Der Beitrag ist ursprünglich am 19. April im SozBlog der Universität Wien erschienen.
Auch wenn die Pandemie und der Shutdown noch nicht zu Ende sind, ist es jetzt schon an der Zeit, über die Zukunft einer nachhaltigen Arbeitsgesellschaft nachzudenken. Dies gebietet der Klimawandel ebenso wie die Digitalisierung und die wachsende soziale Ungleichheit. Ein Aufschieben anstehender Debatten können wir uns nicht mehr lange leisten.
Noch ist Alarmstufe Rot in der Pandemiebekämpfung, bei der so gut wie alle Regierungen der Welt zu bislang kaum fassbaren Maßnahmen greifen, Shutdowns und Ausgangsbeschränkungen verordnen, globale Wirtschaftsprozesse lahmlegen und die Arbeitslosenzahlen der formellen wie informellen Wirtschaft quasi über Nacht explodieren lassen. Vielerorts ist die Rede davon, dass die Welt – und vor allem auch die Arbeitswelt – nach der Corona-Krise völlig anders aussehen werde. Was das allerdings bedeuten kann, ist derzeit nicht abschätzbar. Denkbar sind sowohl Szenarien größerer sozialer Spaltung, nationaler Abschottung und einer langfristigen Einschränkung von Freiheitsrechten und digitaler Kontrolle einerseits und mehr soziale Gerechtigkeit, internationale Solidarität und Kooperation bei der Realisierung nachhaltiger Entwicklungsziele andererseits.

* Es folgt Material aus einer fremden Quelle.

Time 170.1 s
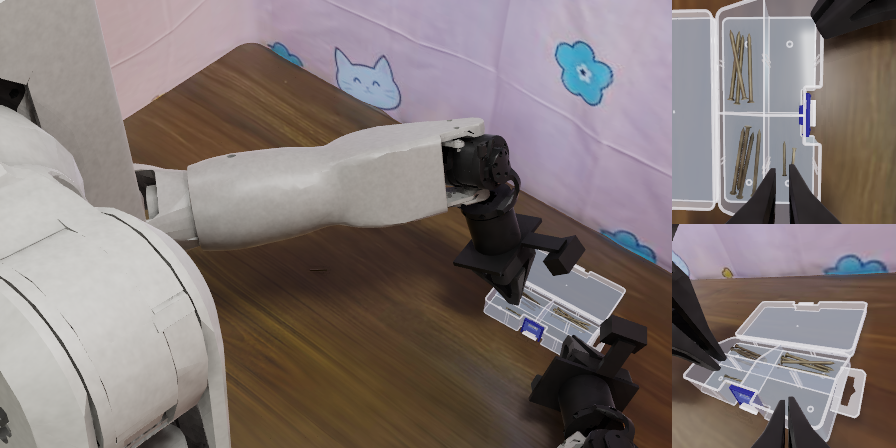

Welches Szenario sich durchsetzen wird, hängt vom Verlauf der politischen Auseinandersetzungen über die Zukunft von Wirtschaft, Arbeit, Konsum, Demokratie, das Gesundheitssystem, der EU und vieles andere mehr ab. Ihr Ausgang mag ungewiss sein, geführt werden sie mit Sicherheit.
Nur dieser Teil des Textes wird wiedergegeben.